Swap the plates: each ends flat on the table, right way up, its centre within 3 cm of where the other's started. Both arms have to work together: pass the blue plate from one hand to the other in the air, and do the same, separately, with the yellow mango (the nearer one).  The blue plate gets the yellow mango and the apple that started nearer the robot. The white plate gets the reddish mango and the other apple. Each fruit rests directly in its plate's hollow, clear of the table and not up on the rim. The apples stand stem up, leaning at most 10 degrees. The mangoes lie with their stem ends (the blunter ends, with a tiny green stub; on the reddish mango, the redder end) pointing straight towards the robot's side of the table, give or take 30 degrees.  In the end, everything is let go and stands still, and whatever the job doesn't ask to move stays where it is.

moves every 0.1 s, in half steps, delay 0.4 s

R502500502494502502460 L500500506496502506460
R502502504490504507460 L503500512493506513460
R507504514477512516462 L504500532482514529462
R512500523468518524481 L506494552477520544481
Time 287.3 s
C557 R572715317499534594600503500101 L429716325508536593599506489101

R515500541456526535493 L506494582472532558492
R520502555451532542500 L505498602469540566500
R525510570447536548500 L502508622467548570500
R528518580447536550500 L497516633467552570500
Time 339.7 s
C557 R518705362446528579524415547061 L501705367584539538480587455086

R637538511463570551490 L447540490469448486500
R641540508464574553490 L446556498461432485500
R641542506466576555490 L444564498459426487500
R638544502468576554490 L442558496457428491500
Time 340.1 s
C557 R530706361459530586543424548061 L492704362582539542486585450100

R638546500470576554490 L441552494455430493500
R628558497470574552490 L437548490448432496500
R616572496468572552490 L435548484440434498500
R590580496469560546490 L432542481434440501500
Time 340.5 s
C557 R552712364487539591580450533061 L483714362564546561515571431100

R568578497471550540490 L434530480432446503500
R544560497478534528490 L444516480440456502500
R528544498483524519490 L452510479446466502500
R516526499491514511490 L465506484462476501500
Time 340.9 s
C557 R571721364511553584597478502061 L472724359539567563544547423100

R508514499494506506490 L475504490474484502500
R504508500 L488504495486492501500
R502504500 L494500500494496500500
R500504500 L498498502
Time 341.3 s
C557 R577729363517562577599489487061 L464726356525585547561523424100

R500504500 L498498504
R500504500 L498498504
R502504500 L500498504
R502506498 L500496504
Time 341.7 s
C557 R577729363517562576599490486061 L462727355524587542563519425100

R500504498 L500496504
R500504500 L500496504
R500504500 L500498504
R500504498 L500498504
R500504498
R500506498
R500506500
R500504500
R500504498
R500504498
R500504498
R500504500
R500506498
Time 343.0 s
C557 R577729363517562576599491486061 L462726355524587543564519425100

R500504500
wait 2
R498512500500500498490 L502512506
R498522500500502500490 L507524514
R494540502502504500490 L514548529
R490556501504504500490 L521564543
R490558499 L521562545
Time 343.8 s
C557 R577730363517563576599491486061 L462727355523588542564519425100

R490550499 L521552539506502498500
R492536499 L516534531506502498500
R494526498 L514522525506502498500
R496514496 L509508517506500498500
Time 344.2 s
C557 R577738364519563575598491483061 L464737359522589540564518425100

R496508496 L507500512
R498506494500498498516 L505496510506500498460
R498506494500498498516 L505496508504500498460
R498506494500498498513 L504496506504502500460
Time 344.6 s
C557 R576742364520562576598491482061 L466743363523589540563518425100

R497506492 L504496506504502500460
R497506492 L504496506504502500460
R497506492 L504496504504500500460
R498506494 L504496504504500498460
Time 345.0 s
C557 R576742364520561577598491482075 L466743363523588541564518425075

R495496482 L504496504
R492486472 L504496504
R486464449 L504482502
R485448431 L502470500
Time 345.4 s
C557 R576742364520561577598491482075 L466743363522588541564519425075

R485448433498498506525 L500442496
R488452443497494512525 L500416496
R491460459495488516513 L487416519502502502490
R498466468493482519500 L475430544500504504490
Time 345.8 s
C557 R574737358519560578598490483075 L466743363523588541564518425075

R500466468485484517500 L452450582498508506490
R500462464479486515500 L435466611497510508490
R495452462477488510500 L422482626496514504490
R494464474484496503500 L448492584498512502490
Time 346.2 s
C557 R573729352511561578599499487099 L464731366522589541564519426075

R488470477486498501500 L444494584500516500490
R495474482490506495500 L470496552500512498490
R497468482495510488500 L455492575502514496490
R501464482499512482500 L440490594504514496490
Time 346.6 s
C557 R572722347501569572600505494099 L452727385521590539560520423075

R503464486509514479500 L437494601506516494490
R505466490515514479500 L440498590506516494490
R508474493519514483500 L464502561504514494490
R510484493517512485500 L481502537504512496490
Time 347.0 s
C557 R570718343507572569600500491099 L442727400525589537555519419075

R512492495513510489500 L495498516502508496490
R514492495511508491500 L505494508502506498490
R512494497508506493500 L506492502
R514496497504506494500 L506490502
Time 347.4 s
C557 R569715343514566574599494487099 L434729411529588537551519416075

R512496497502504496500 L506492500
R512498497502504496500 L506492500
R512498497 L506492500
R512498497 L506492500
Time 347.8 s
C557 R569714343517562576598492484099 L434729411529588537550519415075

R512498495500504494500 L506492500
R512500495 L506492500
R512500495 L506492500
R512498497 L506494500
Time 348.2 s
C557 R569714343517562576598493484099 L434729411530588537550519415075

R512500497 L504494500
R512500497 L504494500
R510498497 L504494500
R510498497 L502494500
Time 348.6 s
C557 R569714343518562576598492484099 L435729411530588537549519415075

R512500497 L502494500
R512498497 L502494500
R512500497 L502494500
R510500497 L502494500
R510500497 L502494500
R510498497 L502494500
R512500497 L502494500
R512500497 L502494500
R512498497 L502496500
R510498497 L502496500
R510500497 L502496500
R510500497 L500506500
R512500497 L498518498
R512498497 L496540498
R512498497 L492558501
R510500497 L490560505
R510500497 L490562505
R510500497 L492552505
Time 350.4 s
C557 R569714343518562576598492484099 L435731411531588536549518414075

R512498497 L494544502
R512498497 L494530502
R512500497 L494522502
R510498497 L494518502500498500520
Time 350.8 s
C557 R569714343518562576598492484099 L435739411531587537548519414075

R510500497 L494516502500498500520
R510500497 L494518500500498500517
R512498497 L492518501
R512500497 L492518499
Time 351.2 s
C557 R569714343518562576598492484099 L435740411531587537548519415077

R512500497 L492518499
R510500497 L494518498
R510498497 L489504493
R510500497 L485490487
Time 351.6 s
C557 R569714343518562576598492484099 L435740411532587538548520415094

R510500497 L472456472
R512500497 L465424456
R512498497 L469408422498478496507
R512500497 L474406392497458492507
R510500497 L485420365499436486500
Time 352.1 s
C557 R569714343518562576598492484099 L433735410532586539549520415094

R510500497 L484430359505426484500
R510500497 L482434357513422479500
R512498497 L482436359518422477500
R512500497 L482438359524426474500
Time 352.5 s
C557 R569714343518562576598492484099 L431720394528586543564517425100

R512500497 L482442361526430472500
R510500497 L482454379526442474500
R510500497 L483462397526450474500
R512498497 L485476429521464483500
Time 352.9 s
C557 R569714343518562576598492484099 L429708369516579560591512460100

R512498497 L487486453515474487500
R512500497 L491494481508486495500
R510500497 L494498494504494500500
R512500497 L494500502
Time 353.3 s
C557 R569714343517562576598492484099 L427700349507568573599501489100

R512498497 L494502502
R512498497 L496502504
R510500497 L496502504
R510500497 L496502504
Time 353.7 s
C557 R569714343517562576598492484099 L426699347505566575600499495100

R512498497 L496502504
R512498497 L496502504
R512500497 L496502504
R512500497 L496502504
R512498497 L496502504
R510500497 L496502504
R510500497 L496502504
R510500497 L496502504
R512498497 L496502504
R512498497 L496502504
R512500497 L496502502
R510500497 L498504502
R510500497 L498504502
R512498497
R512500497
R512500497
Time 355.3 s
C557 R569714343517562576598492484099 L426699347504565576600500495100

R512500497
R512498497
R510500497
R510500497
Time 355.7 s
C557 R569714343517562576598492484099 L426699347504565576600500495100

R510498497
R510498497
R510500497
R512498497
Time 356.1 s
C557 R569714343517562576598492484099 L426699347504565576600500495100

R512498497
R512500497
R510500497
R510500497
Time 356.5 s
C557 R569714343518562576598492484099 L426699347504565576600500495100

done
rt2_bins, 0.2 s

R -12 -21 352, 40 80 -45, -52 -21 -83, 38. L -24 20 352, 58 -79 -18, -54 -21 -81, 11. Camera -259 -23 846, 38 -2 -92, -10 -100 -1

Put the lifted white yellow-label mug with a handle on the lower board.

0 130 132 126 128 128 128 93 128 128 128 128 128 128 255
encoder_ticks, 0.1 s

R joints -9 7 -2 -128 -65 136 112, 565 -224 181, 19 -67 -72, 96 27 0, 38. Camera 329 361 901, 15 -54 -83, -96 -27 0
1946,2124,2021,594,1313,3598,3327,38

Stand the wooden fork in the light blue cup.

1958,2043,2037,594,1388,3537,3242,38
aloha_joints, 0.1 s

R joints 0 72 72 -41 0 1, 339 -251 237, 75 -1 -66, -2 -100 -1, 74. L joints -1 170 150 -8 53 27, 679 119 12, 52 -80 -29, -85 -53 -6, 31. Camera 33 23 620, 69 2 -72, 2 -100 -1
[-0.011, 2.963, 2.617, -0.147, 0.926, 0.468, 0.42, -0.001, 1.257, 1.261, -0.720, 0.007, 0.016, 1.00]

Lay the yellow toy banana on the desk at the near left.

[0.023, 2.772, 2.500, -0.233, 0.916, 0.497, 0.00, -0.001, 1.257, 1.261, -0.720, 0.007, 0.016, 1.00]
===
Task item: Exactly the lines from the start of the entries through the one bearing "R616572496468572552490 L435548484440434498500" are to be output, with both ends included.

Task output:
Swap the plates: each ends flat on the table, right way up, its centre within 3 cm of where the other's started. Both arms have to work together: pass the blue plate from one hand to the other in the air, and do the same, separately, with the yellow mango (the nearer one).  The blue plate gets the yellow mango and the apple that started nearer the robot. The white plate gets the reddish mango and the other apple. Each fruit rests directly in its plate's hollow, clear of the table and not up on the rim. The apples stand stem up, leaning at most 10 degrees. The mangoes lie with their stem ends (the blunter ends, with a tiny green stub; on the reddish mango, the redder end) pointing straight towards the robot's side of the table, give or take 30 degrees.  In the end, everything is let go and stands still, and whatever the job doesn't ask to move stays where it is.

moves every 0.1 s, in half steps, delay 0.4 s

R502500502494502502460 L500500506496502506460
R502502504490504507460 L503500512493506513460
R507504514477512516462 L504500532482514529462
R512500523468518524481 L506494552477520544481
Time 287.3 s
C557 R572715317499534594600503500101 L429716325508536593599506489101

R515500541456526535493 L506494582472532558492
R520502555451532542500 L505498602469540566500
R525510570447536548500 L502508622467548570500
R528518580447536550500 L497516633467552570500
Time 339.7 s
C557 R518705362446528579524415547061 L501705367584539538480587455086

R637538511463570551490 L447540490469448486500
R641540508464574553490 L446556498461432485500
R641542506466576555490 L444564498459426487500
R638544502468576554490 L442558496457428491500
Time 340.1 s
C557 R530706361459530586543424548061 L492704362582539542486585450100

R638546500470576554490 L441552494455430493500
R628558497470574552490 L437548490448432496500
R616572496468572552490 L435548484440434498500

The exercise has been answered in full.